The Intel generic HALs provide the following Intel Pentium® Pro and Itanium™ technology MCA-specific interface for drivers:
HalSetSystemInformation can be used to register MCA driver with the HAL.
NTSTATUS
HalSetSystemInformation(
IN HAL_QUERY_INFORMATION_CLASS InformationClass,
IN ULONG BufferSize,
OUT PVOID Buffer,
);
//
// Structure to record the callbacks from driver
//
typedef struct _MCA_DRIVER_INFO {
PDRIVER_EXCPTN_CALLBACK ExceptionCallback; - NULL for Itanium corrected error registration
PKDEFERRED_ROUTINE DpcCallback;
PVOID DeviceContext;
} MCA_DRIVER_INFO, *PMCA_DRIVER_INFO;
Declared in ntddk.h. Include ntddk.h.
HalSetSystemInformation returns STATUS_SUCCESS if the registration is successful.
HalSetSystemInformation must be called before an MCA driver can use any of the other interface routines. Only one MCA driver can be registered with the HAL at any given time.
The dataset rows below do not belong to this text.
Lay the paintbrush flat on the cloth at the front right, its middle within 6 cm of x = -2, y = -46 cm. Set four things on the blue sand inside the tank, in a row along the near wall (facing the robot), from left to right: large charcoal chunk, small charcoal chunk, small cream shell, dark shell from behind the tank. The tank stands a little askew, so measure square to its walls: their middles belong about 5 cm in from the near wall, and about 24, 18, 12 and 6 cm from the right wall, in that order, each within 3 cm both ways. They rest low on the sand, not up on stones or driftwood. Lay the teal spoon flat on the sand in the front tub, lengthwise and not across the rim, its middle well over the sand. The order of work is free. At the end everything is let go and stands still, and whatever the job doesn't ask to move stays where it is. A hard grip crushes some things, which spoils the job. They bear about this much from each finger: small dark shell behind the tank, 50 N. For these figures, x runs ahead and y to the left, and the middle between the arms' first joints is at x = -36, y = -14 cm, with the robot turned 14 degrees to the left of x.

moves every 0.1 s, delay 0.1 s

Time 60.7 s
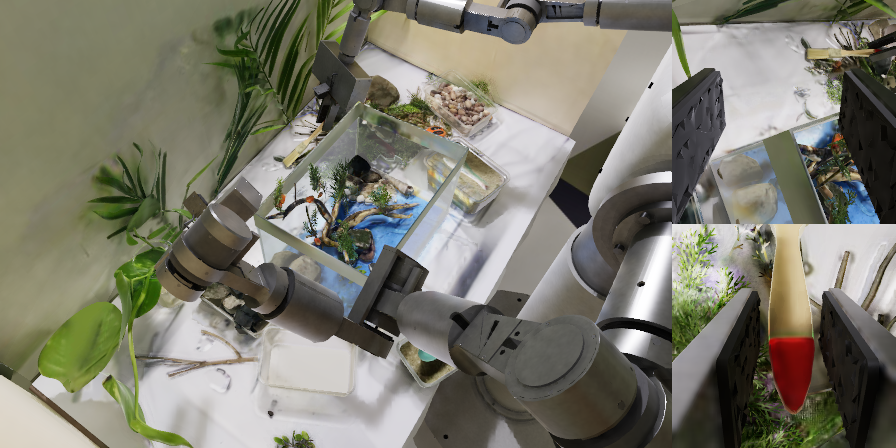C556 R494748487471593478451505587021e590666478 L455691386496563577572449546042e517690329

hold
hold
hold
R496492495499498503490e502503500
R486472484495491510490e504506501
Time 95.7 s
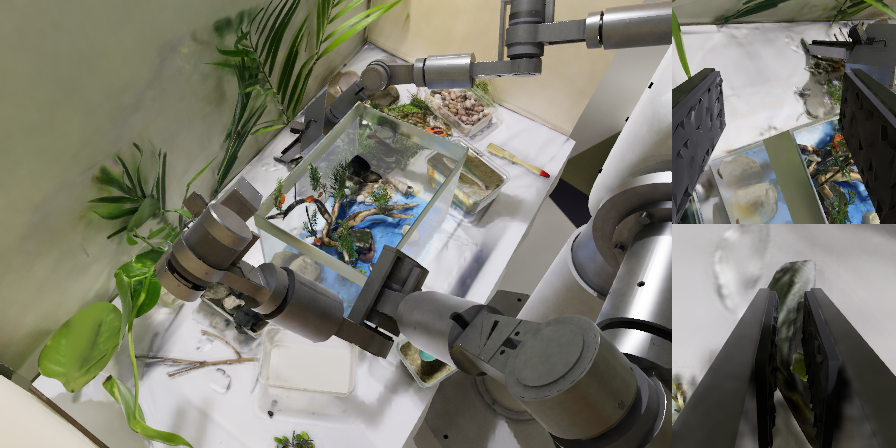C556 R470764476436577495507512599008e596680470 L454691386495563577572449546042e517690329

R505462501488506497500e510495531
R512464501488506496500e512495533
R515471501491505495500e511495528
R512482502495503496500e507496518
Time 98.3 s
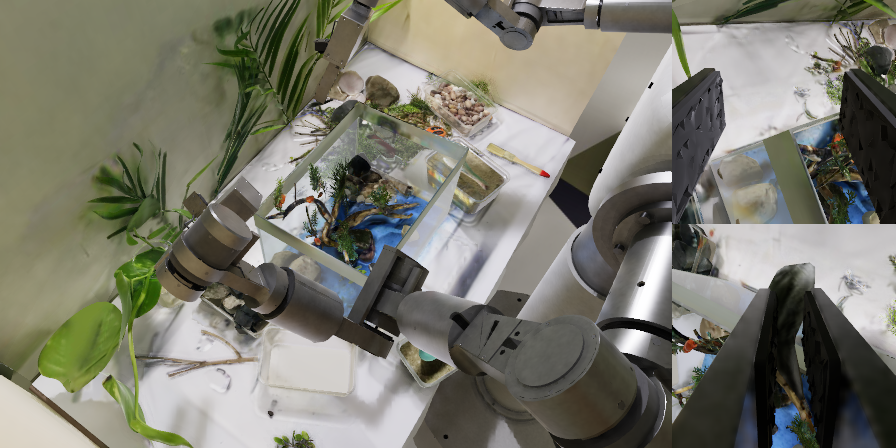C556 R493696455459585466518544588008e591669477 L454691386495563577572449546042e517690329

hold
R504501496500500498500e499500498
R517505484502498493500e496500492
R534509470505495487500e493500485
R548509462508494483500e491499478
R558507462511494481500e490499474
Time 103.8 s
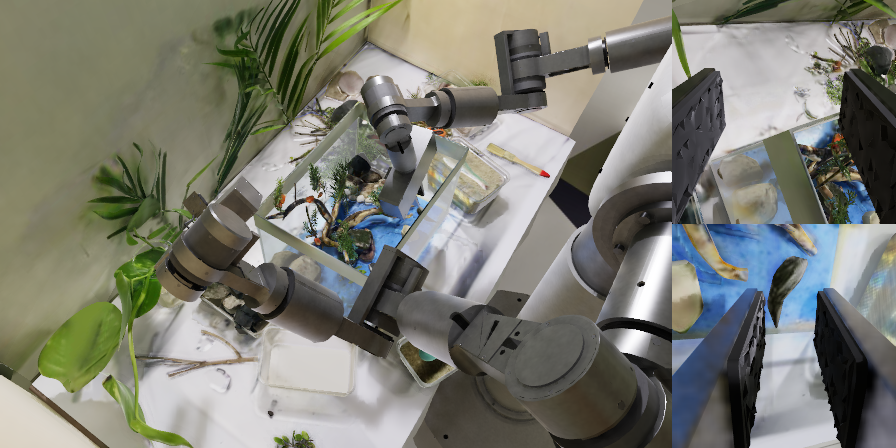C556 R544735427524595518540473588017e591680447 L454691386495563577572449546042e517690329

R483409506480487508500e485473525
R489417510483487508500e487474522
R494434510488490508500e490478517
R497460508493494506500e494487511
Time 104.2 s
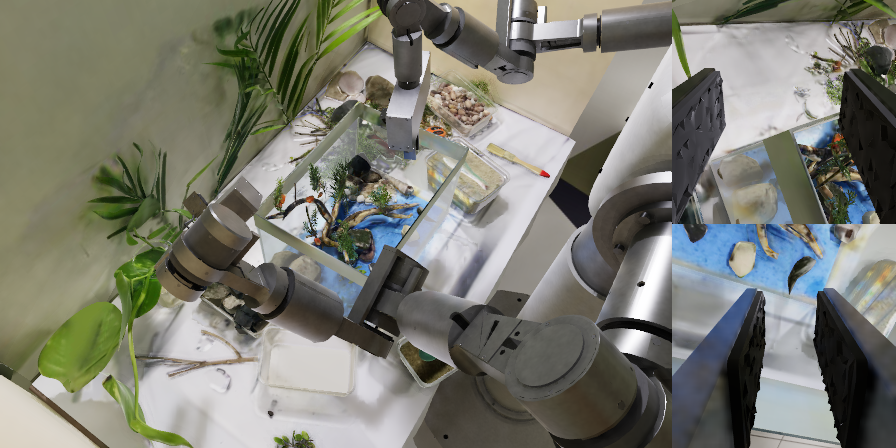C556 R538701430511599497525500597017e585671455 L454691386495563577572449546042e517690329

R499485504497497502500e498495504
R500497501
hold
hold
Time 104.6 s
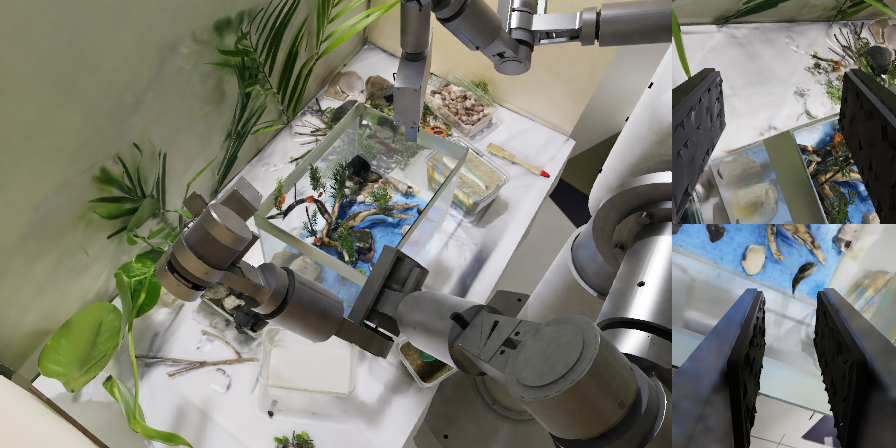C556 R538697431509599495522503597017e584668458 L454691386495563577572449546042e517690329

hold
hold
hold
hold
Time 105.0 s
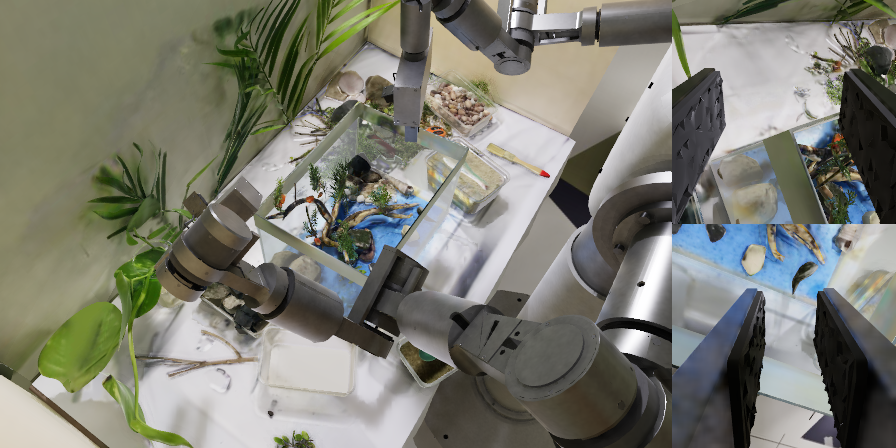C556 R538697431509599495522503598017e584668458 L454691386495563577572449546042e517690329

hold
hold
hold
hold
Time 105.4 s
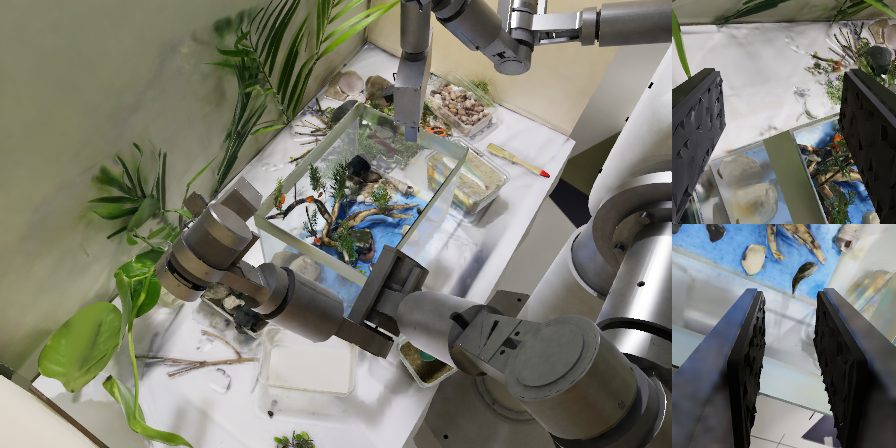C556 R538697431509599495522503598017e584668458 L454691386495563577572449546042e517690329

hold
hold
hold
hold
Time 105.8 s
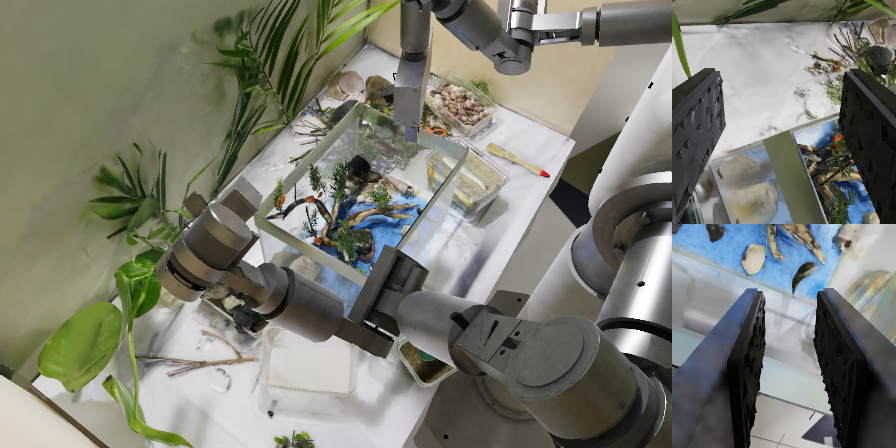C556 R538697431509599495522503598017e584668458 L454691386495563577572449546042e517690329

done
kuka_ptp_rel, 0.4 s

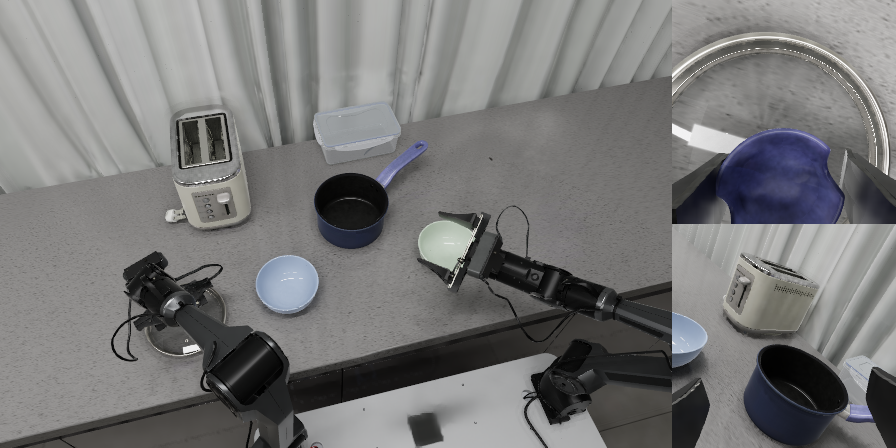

HalQuerySystemInformation can be used to read MCA banks' status registers.
NTSTATUS
HalQuerySystemInformation(
IN HAL_QUERY_INFORMATION_CLASS InformationClass,
IN ULONG BufferSize,
OUT PVOID Buffer,
OUT PULONG ReturnedLength
);
typedef union _MCI_STATS {
struct {
USHORT McaCod;
USHORT MsCod;
ULONG OtherInfo : 25;
ULONG Damage : 1;
ULONG AddressValid : 1;
ULONG MiscValid : 1;
ULONG Enabled : 1;
ULONG UnCorrected : 1;
ULONG OverFlow : 1;
ULONG Valid : 1;
} MciStats;
ULONGLONG QuadPart;
} MCI_STATS, *PMCI_STATS;
typedef union _MCI_ADDR{
struct {
ULONG Address;
ULONG Reserved;
} MciAddr;
ULONGLONG QuadPart;
} MCI_ADDR, *PMCI_ADDR;
typedef struct _MCA_EXCEPTION {
ULONG VersionNumber; // Version number of this record type
MCA_EXCEPTION_TYPE ExceptionType; // MCA or MCE
LARGE_INTEGER TimeStamp; // exception recording timestamp
ULONG ProcessorNumber;// processor number
union {
struct {
UCHAR BankNumber; // bank number
MCI_STATS Status;
MCI_ADDR Address;
ULONGLONG Misc;
} Mca;
struct {
ULONGLONG McAddress; // physical address for the cycle causing the error
ULONGLONG McType; // cycle specification causing the error
} Mce;
} u;
} MCA_EXCEPTION, *PMCA_EXCEPTION;
Declared in ntddk.h. Include ntddk.h.
HalQuerySystemInformation returns STATUS_SUCCESS if an error log exists.
This function returns the first error. It is the MCA driver's responsibility to call this routine again to see if there are any more errors available.